All These Foolish Republicans Willing to "Consider" Gun Control Ignore the Biggest Threat to Children

In the wake of the mass shooting at an elementary school in Uvalde, Texas, the talk in political circles has once again come around to the topic of gun control. We must get rid of the scariest of guns in order to protect the children. And, as is always the case, some Republicans have come out to openly state they’re willing to “consider” or “discuss” the Left’s ideas on gun control.


This is a foolish exercise. As previously discussed, the Republicans you see loudly doing this are the foolish “above it all” Republicans like Adam Kinzinger and Bill Cassidy. And, as my colleague Bonchie explains, the Democrats are already telegraphing that what is being proposed simply isn’t enough.

It is a foolish exercise to engage with Democrats on this issue with any sort of expectation that negotiation and compromise will be enough. For them, this is an election issue. It is the latest bad guy in a series of bad guys they are trying to throw up ahead of the midterms in order to make Republicans seem like out of touch, dangerous extremists.

Chuck Schumer shouts from the Senate floor that Americans agree with the idea of gun control, but none of the Democrats will be honest and explain that while the general idea of reform polls well, specific measures often do not. Not to mention, there is the 2nd Amendment, which makes any comparison to other countries moot. Those countries don’t have a right to firearms. Democrats won’t say it openly (very often), but in truth, they see a fundamental right to firearms as a mistake that should be rectified.

The one thing that Democrats get right is that this is happening far too often. That, at some point, there has to be more than thoughts and prayers, and some sort of action has to be taken. Prayer vigils can bring communities together, but can’t undo what has been done.


But the Democrats were extraordinarily quick to jump on gun control after this shooting, despite the multiple issues that have come to light about the shooter’s mental health and local law enforcement’s inability to act that made the situation as deadly as it was. Where they go astray is thinking that simply banning more and more guns is the key.

Columbine happened while there was a gun ban active, and the Democrats pushed for limitations on handgun sales in the wake of that. It didn’t stop anything. The problems lingered into the present. Clearly, there are more pressing issues than the availability and the access to guns.

The mental health issue in particular is one that needs to be addressed in greater detail. We live in a world of decreasing human interaction and increasing social isolation. Especially among our kids. Even when they’re hanging out together, they prefer to stare at their phone screens in silence. They are in gaming lobbies and online servers rather than spending time outside — or, at least, out of the house.

This isn’t a new phenomenon, but it was greatly worsened by the COVID-19 pandemic and subsequent lockdowns and forced isolation. Their social and emotional growth was stymied by politicians who ignored the data that clearly suggested children were not as vulnerable to the disease as older adults were. As a result, children were isolated from their friends and social groups. They’ve lost emotional and academic development. The social skills they are meant to pick up on in school went largely unlearned.

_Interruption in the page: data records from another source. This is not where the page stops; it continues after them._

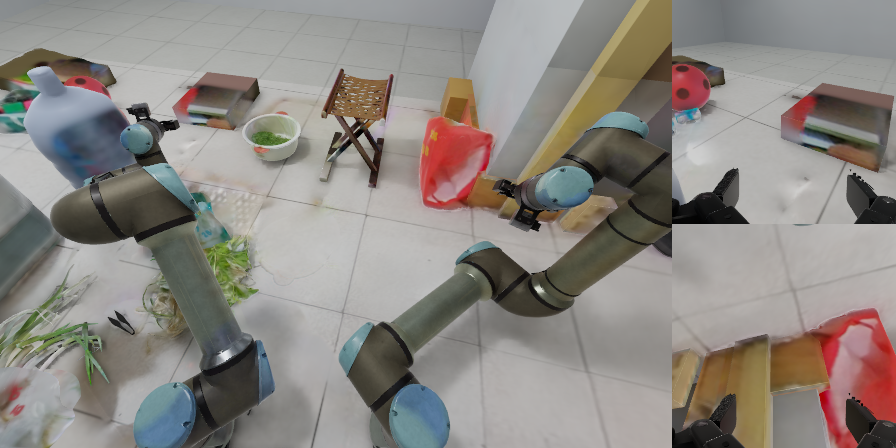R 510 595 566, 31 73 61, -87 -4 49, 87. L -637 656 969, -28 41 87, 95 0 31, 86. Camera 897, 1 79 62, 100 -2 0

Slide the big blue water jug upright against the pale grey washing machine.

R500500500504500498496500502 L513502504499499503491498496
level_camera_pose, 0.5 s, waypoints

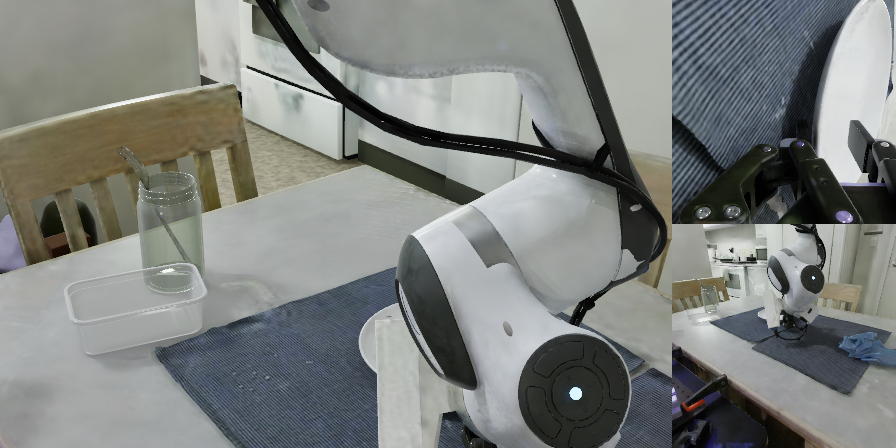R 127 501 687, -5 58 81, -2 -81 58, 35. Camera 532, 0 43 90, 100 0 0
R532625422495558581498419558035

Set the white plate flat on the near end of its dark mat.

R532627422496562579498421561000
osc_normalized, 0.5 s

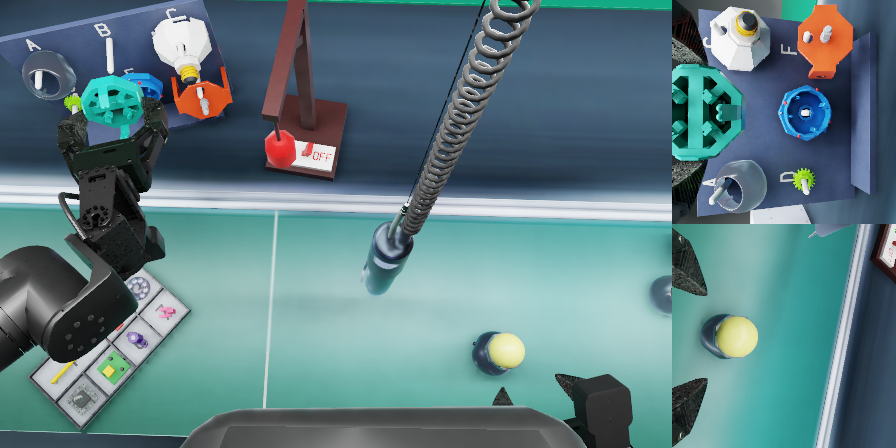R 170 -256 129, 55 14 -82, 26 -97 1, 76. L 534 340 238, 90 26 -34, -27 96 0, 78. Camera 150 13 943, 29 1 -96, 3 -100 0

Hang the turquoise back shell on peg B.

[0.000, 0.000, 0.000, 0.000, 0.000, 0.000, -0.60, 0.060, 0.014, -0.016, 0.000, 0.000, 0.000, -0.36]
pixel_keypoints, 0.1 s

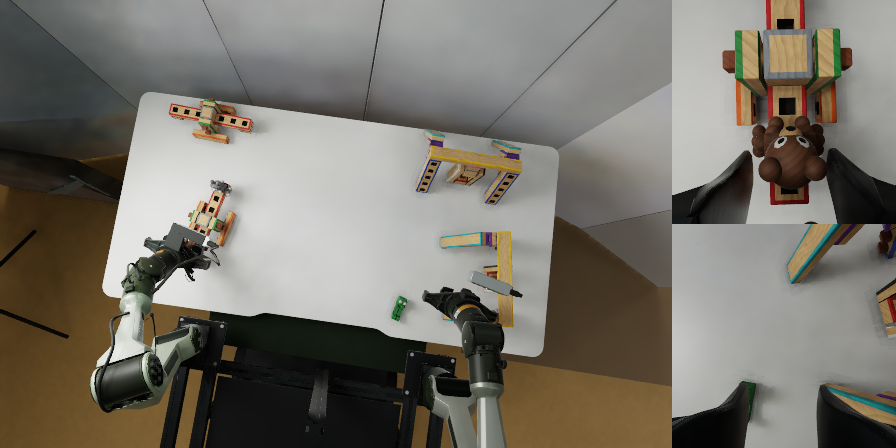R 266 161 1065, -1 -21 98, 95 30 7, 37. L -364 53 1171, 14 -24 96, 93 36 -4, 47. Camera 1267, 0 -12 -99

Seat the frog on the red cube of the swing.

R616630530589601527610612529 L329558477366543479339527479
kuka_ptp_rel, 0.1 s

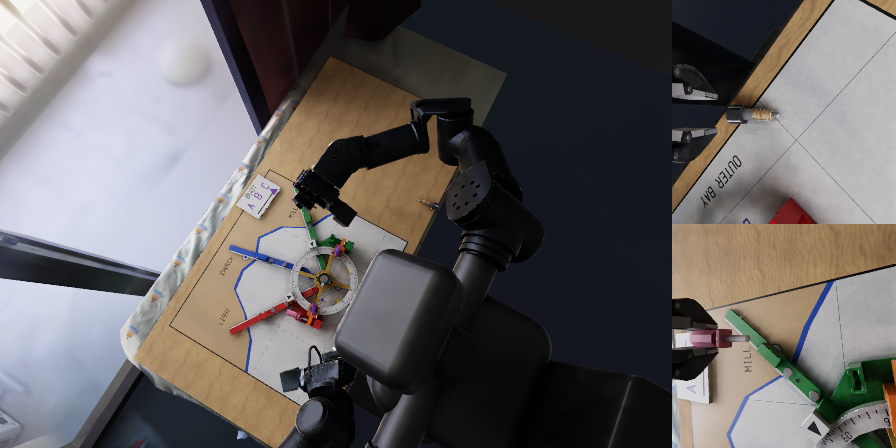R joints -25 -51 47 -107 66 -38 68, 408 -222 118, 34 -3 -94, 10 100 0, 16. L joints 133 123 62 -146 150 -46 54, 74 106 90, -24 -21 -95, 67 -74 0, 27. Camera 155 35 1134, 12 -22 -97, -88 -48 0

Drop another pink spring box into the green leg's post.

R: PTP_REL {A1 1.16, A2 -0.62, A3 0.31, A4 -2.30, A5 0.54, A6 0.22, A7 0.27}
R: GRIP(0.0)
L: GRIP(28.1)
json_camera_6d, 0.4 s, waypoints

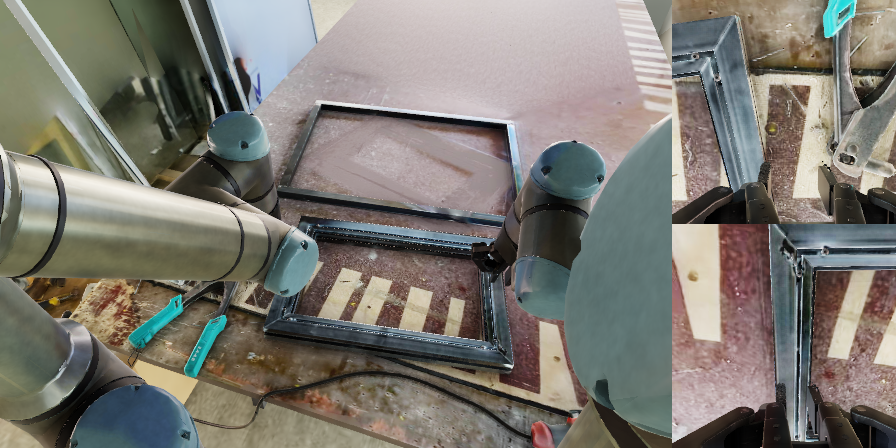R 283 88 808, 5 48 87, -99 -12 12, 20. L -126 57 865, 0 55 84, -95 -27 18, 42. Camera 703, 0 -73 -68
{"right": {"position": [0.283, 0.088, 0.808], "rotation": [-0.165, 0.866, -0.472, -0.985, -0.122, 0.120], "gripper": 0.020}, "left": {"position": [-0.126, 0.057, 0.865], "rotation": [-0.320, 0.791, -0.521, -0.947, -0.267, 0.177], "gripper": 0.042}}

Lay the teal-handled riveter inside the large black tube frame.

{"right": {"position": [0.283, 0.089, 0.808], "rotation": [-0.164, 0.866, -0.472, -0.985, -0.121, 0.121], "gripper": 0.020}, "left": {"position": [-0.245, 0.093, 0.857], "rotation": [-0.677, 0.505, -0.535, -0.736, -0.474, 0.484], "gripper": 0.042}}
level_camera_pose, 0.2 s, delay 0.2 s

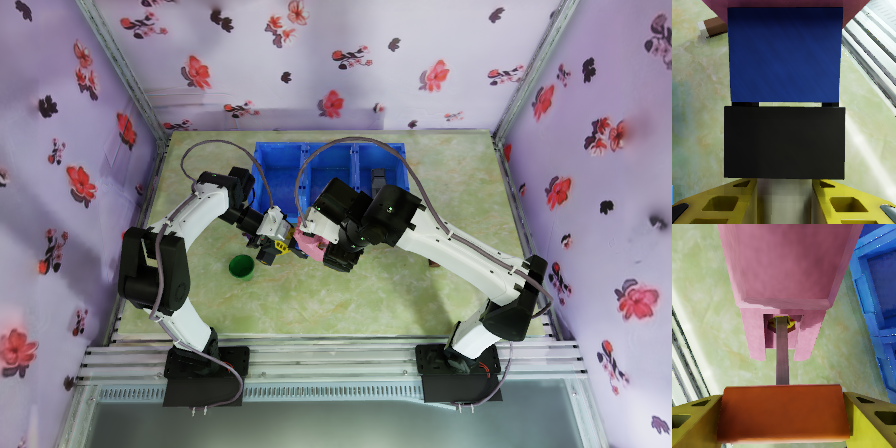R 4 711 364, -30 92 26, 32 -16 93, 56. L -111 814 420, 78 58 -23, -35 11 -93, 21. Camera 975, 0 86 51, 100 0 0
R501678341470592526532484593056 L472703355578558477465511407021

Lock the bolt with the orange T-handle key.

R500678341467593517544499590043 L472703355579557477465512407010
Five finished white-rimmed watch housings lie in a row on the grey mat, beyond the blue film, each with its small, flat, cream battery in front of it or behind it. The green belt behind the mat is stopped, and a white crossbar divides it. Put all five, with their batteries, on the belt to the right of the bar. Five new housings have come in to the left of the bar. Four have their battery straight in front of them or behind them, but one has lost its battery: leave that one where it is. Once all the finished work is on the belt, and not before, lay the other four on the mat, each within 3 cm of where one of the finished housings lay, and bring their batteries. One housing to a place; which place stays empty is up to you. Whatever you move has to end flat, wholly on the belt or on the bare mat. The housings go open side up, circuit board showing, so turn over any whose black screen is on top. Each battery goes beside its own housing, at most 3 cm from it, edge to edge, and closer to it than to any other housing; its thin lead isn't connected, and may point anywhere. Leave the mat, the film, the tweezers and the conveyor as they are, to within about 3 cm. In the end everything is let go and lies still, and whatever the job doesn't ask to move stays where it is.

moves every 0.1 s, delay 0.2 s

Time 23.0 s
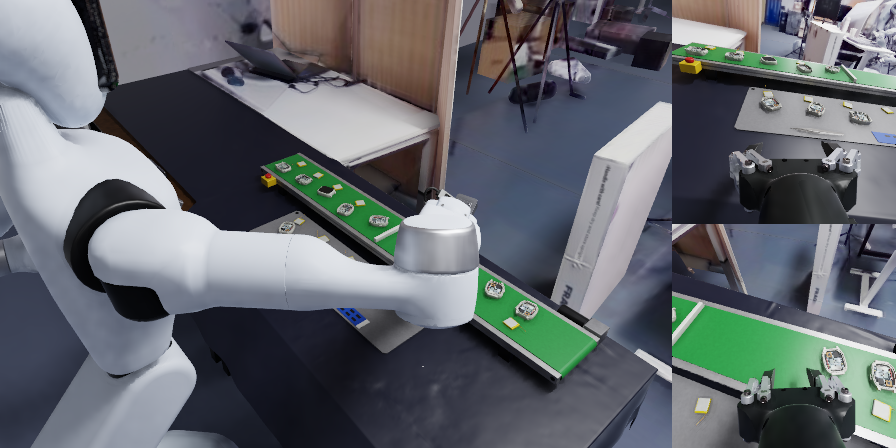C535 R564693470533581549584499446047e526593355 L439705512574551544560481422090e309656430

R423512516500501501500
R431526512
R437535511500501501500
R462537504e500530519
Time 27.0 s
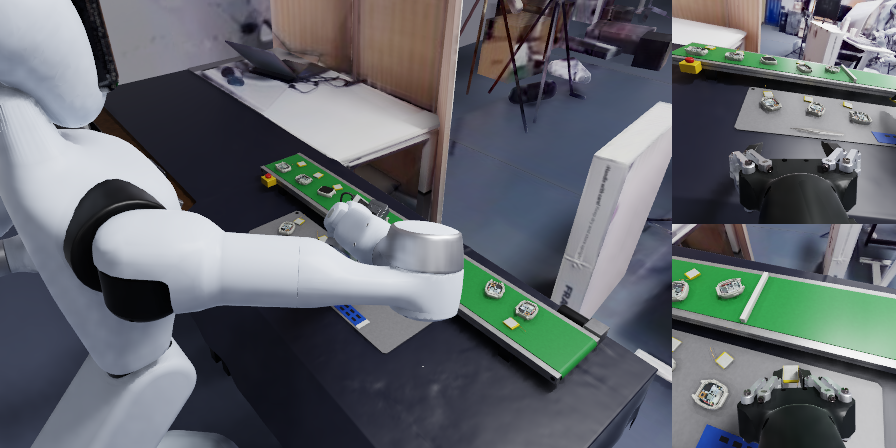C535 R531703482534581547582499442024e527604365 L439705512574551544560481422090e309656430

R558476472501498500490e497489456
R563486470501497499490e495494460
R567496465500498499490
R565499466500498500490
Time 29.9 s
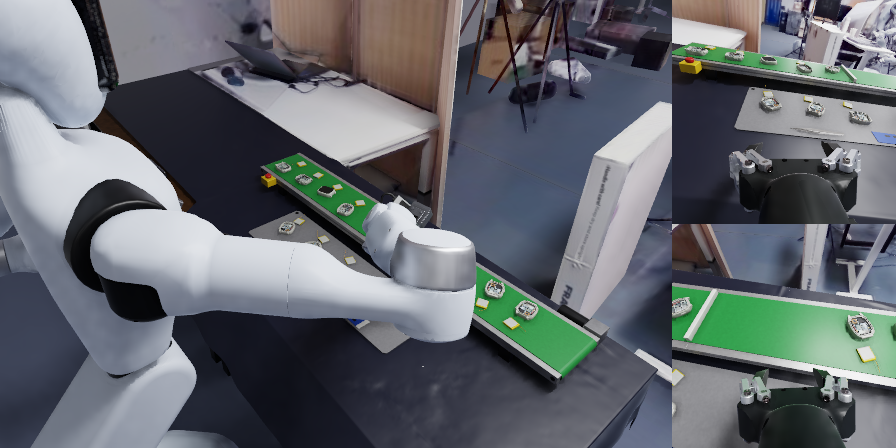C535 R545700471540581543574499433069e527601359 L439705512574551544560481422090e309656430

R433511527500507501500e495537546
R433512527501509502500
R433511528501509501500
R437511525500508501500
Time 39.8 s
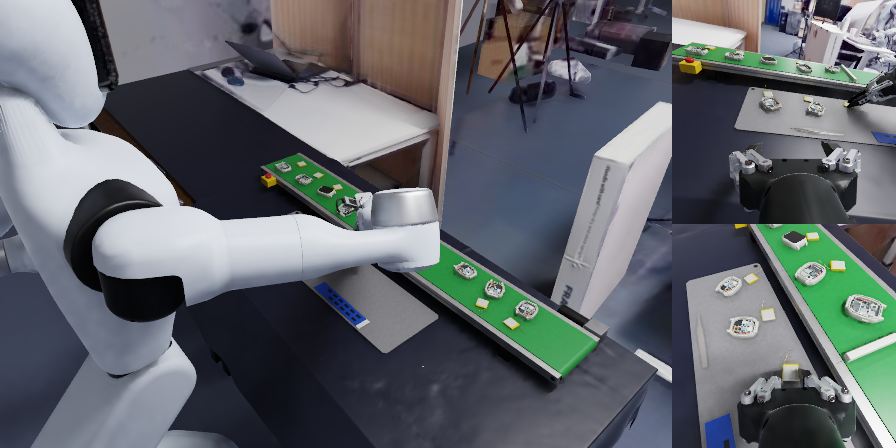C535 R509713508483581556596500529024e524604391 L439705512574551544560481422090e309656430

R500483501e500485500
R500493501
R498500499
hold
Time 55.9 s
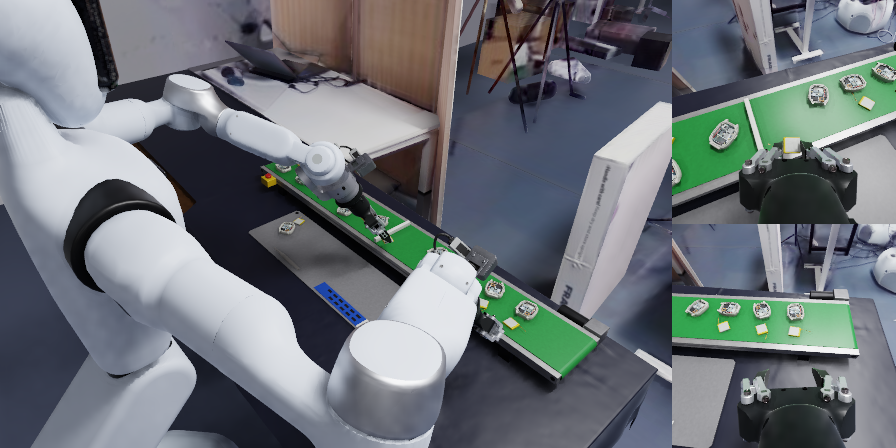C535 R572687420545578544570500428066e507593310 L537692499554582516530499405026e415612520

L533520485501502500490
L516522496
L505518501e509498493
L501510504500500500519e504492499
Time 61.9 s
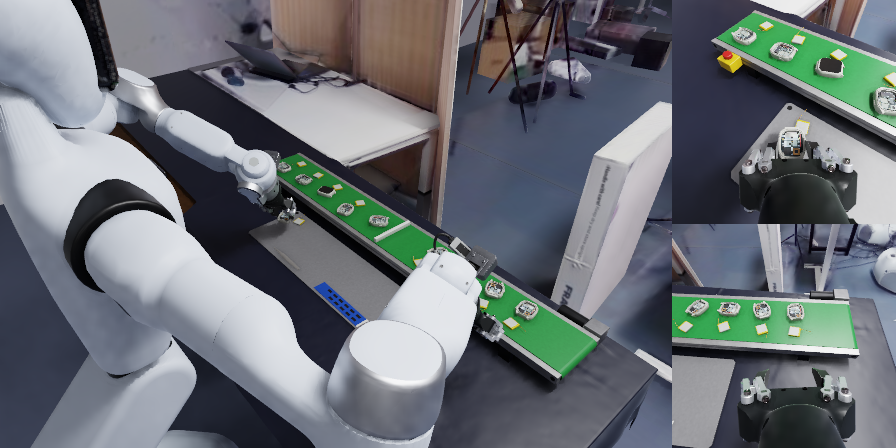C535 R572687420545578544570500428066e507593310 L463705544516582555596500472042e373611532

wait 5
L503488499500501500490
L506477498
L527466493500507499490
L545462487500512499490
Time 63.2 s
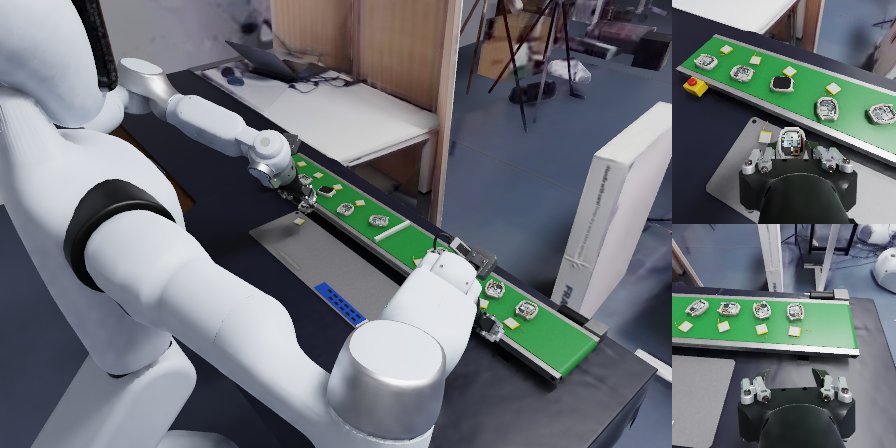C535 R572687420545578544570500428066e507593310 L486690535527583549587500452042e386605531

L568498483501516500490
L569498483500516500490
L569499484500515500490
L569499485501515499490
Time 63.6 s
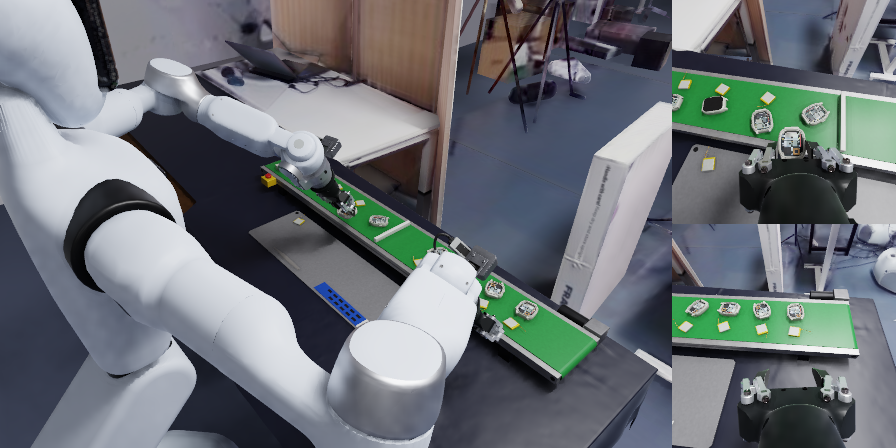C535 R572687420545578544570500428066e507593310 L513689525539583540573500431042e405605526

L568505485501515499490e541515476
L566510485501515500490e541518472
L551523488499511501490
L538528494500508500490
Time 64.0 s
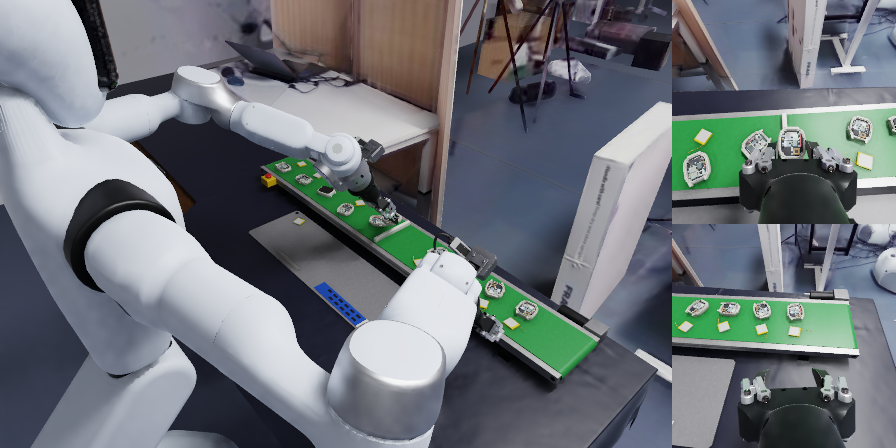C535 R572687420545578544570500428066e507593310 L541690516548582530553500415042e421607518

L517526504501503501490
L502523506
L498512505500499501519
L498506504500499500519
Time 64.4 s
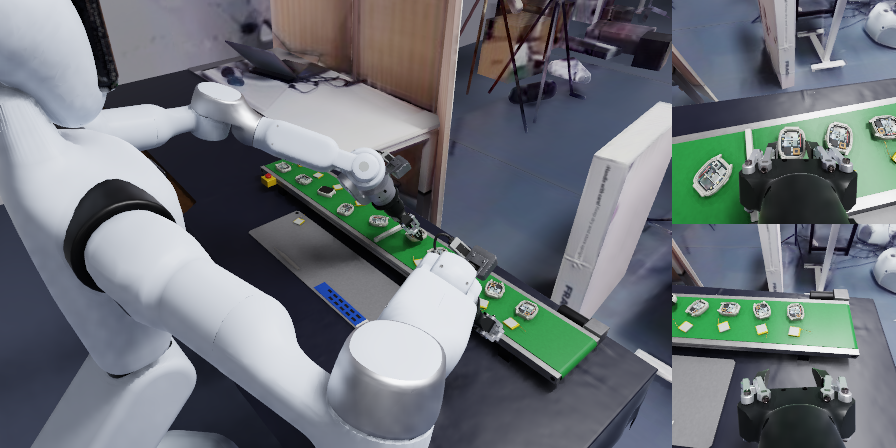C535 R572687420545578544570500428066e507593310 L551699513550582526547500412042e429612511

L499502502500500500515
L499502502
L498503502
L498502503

School safety should be looked at more closely, but even more importantly, we should be offering better social and emotional support for our school children. We need people who are there to help our students.

Teacher reading to children
AP Photo/Mary Altaffer, File

The problem with modern education is that the professionals who are meant to be there and support our students are so bogged down with bureaucratic work that they don’t have the time to actually care for our kids. The profession of education has become transactional. You come to class, the teacher gives you instruction, and you give the teacher a good standardized test score at the end of the year.

Counselors? What counselors? There are people with that job title who are test administrators, schedulers, and makeshift administrators when no one else is free. But the people who are actually there to be counselors don’t get as many opportunities to do that work. The ones who, on occasion, are able to counsel kids rarely get enough time to work with them.

And, of course, there are still various social stigmas surrounding needing to talk to someone about your issues.

So someone like the shooter in Buffalo or in Uvalde slips through the cracks. They stop coming to school. They start showing signs of being isolated from physical society while gravitating to online groups. They show erratic behavior but no one picks up on it.


From Columbine to Uvalde, there are many different types of guns, many different types of kids, and many different styles of attacks that make these events tragic in their own ways. But the one thing they all have in common is that they are performed by people who are deeply and truly disturbed. That isn’t an excuse, but it is a sign that there is something we need to focus on more than the political talking points argued time and again about guns.

All that unspent money that was supposed to help states and communities recover from COVID-19? Why not use that to start funding more mental health-related professionals and social workers on our campuses? Why not focus on initiatives meant to build community within our classrooms and schools? Why is it that each and every time we have one of these events, the mental health aspect gets ignored except to say we need “Red Flag” laws?

Those laws, by the way, focus again on the guns and don’t actually address the mental health aspect (not to mention the due process issues involved with such laws) of these tragedies.

So, rather than seeing Adam Kinzinger or Bill Cassidy say “Sure, let’s talk about gun control,” we need a stronger push to look into the increasing (and frankly dire) mental health crisis among our children. That is the epidemic the supposed adults in the room keep missing, and it’s the greatest threat to our students’ health and safety.